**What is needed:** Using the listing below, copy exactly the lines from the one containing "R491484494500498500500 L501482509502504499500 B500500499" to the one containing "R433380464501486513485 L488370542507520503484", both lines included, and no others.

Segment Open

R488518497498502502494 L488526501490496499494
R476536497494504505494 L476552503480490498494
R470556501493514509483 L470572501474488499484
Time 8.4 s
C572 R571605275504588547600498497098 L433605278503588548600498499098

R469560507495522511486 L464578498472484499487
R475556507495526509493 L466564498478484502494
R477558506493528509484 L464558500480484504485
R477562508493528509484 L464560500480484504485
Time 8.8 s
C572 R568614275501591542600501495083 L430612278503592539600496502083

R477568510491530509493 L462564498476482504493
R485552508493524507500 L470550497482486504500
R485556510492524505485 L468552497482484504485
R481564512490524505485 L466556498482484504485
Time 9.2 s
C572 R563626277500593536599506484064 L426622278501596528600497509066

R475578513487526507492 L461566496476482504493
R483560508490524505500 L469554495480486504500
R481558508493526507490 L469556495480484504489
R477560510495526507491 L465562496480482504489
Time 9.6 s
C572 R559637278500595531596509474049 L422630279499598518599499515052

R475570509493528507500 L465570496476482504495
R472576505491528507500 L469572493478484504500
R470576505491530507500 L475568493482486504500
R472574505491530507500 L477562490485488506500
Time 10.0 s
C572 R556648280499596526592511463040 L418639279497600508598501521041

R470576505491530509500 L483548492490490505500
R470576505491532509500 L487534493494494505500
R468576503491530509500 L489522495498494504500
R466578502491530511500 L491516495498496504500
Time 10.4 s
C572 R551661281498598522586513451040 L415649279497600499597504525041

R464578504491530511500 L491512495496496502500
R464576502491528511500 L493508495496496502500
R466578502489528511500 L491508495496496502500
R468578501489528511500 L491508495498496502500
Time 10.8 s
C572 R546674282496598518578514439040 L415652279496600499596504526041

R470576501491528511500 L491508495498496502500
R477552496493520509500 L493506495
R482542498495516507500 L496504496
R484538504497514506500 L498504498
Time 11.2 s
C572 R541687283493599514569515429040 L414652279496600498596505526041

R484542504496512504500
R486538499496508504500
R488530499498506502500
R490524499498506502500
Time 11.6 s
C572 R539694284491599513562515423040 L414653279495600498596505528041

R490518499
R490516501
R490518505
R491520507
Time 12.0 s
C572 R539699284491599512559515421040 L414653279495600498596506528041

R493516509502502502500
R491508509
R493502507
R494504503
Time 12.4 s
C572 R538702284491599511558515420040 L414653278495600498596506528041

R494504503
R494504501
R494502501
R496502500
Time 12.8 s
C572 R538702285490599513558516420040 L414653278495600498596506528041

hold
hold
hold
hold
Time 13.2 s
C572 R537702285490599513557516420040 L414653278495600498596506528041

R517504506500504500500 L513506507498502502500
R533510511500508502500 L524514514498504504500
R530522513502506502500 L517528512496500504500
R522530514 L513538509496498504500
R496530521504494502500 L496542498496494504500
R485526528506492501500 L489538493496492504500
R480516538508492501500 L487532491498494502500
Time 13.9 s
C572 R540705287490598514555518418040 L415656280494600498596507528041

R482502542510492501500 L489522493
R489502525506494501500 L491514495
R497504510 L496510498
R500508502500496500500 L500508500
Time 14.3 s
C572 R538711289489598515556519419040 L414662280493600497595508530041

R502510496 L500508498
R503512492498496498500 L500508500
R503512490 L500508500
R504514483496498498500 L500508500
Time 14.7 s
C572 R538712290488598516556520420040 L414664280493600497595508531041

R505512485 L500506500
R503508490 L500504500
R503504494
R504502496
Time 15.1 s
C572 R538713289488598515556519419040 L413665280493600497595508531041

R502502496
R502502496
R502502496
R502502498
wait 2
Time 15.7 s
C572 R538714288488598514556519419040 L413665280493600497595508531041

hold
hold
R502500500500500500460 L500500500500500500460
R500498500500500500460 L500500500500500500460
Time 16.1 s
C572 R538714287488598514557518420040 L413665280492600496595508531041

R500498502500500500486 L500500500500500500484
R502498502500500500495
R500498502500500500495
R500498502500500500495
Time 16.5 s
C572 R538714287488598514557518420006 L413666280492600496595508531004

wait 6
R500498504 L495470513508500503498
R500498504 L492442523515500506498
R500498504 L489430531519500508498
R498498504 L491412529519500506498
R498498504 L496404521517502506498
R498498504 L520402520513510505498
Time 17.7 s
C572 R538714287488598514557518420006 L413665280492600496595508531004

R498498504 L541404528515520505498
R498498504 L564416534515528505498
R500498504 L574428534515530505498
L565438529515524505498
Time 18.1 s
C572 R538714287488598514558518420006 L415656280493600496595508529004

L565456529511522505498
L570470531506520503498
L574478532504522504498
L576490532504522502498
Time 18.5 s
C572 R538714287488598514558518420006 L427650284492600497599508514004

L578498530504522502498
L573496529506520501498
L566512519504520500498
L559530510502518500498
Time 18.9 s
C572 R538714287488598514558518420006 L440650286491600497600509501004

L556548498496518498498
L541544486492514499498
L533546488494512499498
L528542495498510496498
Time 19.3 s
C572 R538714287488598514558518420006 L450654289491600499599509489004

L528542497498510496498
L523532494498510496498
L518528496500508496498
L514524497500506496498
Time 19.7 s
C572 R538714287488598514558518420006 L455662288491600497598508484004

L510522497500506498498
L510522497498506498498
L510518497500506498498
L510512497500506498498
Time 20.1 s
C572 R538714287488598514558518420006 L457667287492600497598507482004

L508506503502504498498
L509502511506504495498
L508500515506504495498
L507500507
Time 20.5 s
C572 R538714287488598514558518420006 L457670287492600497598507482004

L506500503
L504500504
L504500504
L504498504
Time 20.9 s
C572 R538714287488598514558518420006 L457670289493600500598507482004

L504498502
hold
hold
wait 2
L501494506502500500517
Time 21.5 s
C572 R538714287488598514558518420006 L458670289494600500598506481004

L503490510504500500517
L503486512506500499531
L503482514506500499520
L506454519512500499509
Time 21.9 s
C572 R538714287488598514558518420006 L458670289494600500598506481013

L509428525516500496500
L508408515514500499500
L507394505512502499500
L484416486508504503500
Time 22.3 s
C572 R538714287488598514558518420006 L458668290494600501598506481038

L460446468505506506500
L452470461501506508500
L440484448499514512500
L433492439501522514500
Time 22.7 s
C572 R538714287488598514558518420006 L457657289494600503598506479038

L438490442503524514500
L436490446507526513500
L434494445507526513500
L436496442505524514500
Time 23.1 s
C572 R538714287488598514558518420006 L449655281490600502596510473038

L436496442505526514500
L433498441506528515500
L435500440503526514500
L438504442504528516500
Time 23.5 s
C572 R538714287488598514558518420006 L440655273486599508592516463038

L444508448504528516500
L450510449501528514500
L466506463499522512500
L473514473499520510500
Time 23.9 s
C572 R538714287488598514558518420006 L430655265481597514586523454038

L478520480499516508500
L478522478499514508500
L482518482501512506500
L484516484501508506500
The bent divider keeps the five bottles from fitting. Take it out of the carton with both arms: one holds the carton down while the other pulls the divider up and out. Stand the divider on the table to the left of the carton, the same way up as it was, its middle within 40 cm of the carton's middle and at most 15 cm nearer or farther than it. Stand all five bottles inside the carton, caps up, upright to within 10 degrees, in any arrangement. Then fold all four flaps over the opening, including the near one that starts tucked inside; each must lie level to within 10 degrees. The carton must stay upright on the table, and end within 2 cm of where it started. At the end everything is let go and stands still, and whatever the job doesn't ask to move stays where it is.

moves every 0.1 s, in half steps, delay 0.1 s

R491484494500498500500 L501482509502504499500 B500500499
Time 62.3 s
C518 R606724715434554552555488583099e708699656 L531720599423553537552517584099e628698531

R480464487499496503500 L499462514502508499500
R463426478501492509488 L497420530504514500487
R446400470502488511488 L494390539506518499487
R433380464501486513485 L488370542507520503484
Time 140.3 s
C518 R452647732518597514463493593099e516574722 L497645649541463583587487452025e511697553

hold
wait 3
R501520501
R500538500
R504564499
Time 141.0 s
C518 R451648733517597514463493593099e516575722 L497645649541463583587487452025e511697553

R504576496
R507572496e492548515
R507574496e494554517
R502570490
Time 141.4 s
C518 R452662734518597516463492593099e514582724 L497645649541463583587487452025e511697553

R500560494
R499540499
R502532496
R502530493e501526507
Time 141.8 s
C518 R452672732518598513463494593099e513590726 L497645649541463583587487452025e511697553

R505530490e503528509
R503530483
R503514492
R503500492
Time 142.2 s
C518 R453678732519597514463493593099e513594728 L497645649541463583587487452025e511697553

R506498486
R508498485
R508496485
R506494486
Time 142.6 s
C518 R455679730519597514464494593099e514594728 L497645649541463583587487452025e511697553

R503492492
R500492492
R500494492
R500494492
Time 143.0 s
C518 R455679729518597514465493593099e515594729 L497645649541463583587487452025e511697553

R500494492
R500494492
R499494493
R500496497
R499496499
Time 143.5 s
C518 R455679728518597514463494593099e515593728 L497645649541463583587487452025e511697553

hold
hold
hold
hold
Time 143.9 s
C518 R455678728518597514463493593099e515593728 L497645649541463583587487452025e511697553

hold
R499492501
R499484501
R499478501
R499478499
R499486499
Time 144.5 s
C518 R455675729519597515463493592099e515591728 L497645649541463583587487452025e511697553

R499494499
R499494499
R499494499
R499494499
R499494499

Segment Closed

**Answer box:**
R491484494500498500500 L501482509502504499500 B500500499
Time 62.3 s
C518 R606724715434554552555488583099e708699656 L531720599423553537552517584099e628698531

R480464487499496503500 L499462514502508499500
R463426478501492509488 L497420530504514500487
R446400470502488511488 L494390539506518499487
R433380464501486513485 L488370542507520503484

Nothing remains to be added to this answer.